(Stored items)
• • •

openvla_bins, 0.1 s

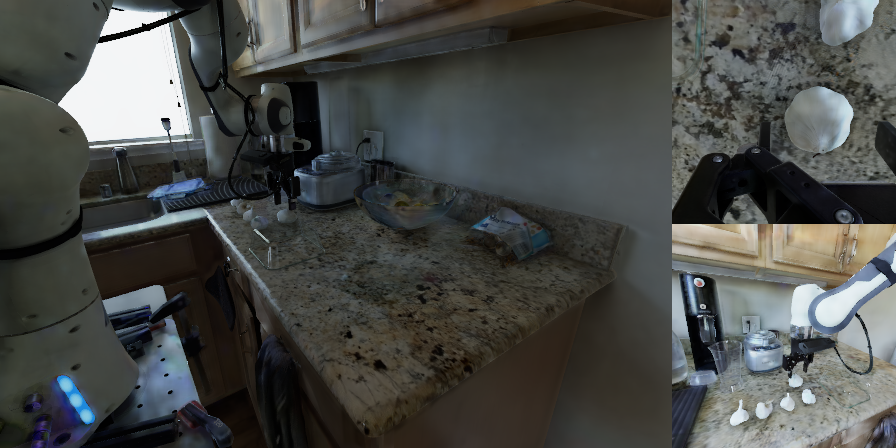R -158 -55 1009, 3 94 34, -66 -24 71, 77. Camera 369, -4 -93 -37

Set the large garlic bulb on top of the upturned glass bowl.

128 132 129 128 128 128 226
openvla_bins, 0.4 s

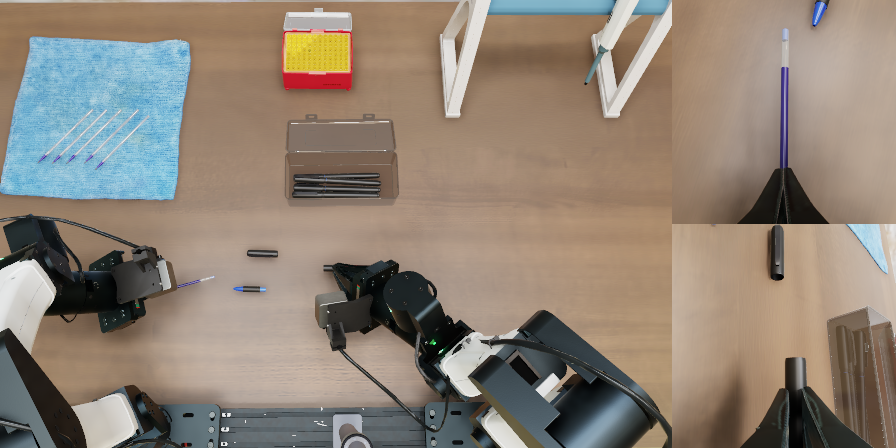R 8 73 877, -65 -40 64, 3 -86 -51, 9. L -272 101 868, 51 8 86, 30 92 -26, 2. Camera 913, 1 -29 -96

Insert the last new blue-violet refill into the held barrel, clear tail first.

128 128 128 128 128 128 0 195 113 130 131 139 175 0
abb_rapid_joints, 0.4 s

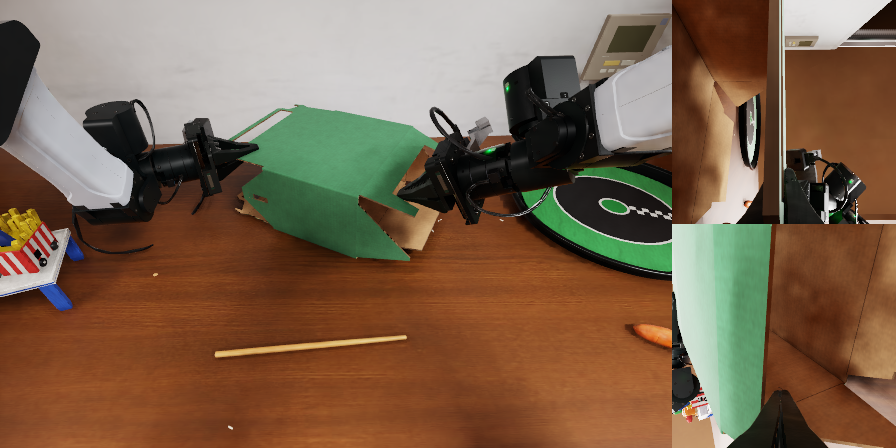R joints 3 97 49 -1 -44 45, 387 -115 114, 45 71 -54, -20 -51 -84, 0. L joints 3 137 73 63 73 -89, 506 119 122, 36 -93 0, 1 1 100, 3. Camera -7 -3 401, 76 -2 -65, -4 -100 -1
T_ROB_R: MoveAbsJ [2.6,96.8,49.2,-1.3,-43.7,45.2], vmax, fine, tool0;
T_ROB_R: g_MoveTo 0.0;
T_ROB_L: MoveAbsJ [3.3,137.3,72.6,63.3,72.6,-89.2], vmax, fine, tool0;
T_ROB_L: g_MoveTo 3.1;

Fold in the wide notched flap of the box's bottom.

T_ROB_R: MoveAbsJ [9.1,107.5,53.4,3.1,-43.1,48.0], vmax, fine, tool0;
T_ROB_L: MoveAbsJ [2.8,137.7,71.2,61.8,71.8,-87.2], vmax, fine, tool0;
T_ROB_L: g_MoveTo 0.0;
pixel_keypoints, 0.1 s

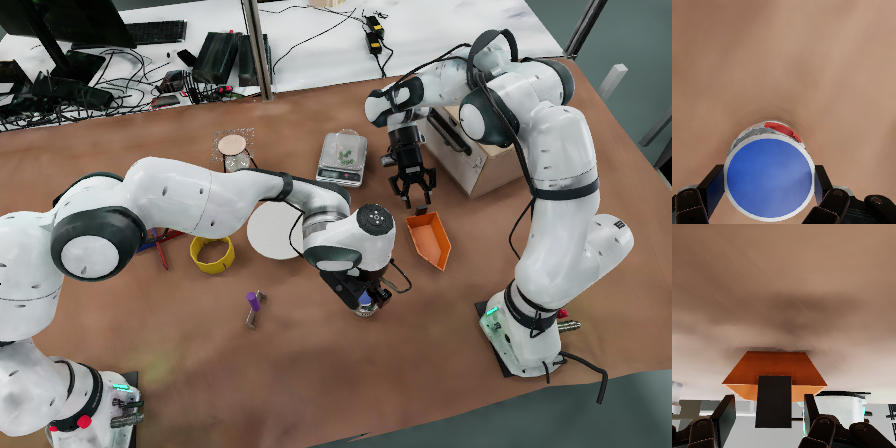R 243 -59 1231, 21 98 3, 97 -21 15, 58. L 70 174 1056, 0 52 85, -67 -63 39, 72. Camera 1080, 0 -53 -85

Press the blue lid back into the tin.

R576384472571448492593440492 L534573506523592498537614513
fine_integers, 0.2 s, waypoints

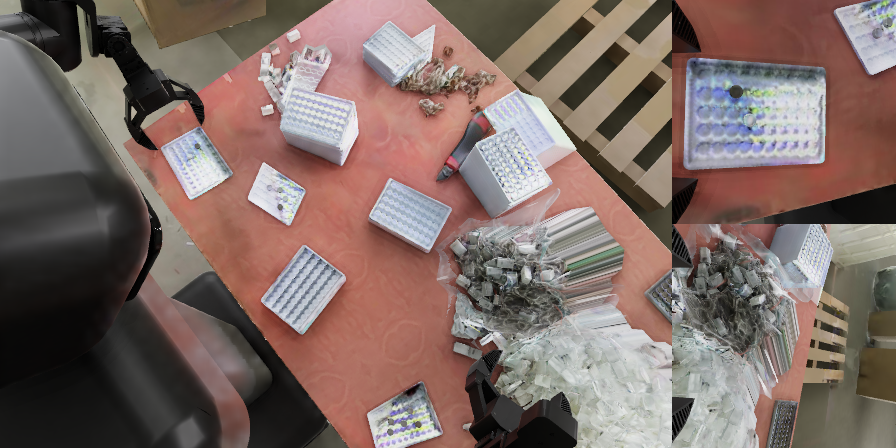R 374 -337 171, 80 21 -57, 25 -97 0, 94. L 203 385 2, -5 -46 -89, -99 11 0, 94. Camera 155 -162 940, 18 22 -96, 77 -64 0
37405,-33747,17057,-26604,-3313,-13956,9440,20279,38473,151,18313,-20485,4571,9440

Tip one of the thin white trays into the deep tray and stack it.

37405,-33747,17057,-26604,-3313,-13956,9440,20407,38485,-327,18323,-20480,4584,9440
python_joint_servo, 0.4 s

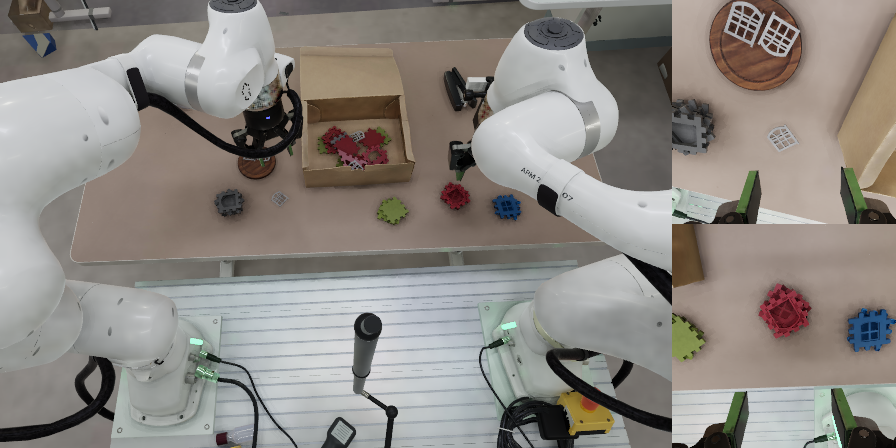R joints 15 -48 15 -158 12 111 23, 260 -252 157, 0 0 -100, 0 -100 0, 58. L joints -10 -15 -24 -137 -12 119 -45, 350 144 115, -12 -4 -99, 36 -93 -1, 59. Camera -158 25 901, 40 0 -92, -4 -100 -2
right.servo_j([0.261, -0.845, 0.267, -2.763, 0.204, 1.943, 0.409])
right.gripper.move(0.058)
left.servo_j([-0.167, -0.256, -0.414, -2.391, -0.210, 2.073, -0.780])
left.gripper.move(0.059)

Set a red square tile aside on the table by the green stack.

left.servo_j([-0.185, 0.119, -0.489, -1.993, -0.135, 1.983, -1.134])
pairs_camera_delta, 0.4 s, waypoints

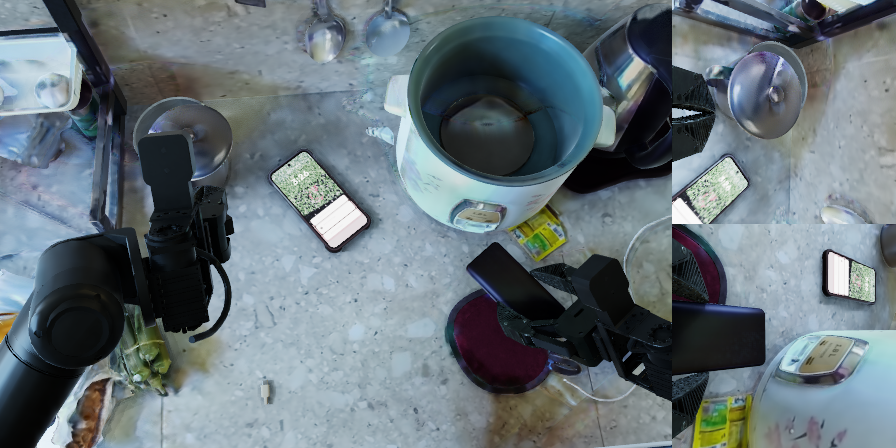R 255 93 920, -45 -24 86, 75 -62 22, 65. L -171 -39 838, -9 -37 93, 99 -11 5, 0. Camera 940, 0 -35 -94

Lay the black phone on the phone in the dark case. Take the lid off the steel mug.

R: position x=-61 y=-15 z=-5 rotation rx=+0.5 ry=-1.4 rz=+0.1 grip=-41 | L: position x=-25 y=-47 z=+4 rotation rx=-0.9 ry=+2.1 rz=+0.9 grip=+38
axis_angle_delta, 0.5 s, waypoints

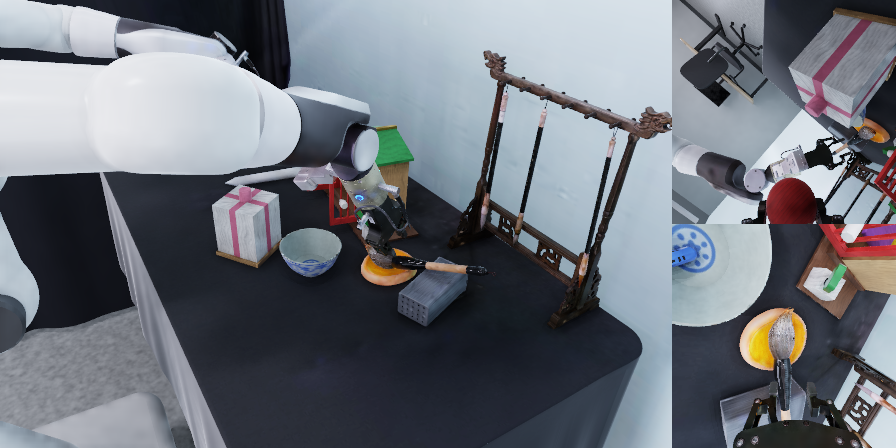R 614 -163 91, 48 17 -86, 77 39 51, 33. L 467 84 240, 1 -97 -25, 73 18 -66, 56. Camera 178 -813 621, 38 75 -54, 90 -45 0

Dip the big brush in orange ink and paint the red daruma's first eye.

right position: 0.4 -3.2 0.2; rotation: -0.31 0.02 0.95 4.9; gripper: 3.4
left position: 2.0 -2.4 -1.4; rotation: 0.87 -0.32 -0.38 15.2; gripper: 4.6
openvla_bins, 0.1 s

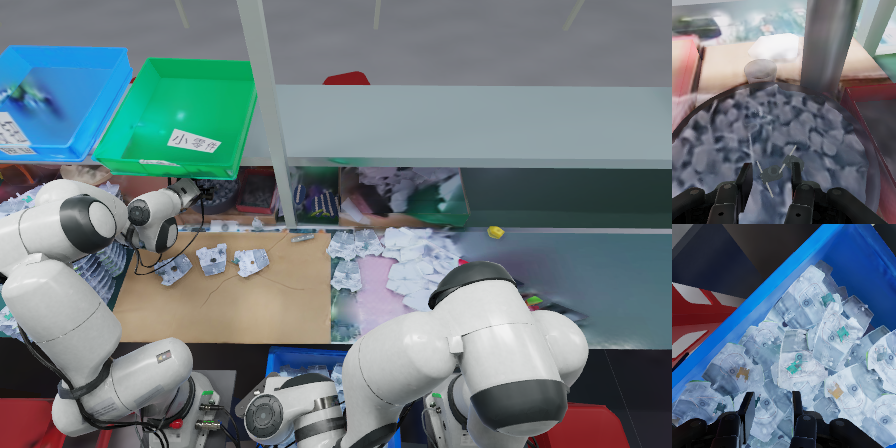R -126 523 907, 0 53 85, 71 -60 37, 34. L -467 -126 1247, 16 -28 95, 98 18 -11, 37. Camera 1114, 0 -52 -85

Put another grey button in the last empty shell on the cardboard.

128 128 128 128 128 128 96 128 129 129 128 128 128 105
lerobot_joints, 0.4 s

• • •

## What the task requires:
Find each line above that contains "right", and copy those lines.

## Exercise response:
right.servo_j([0.261, -0.845, 0.267, -2.763, 0.204, 1.943, 0.409])
right.gripper.move(0.058)
right position: 0.4 -3.2 0.2; rotation: -0.31 0.02 0.95 4.9; gripper: 3.4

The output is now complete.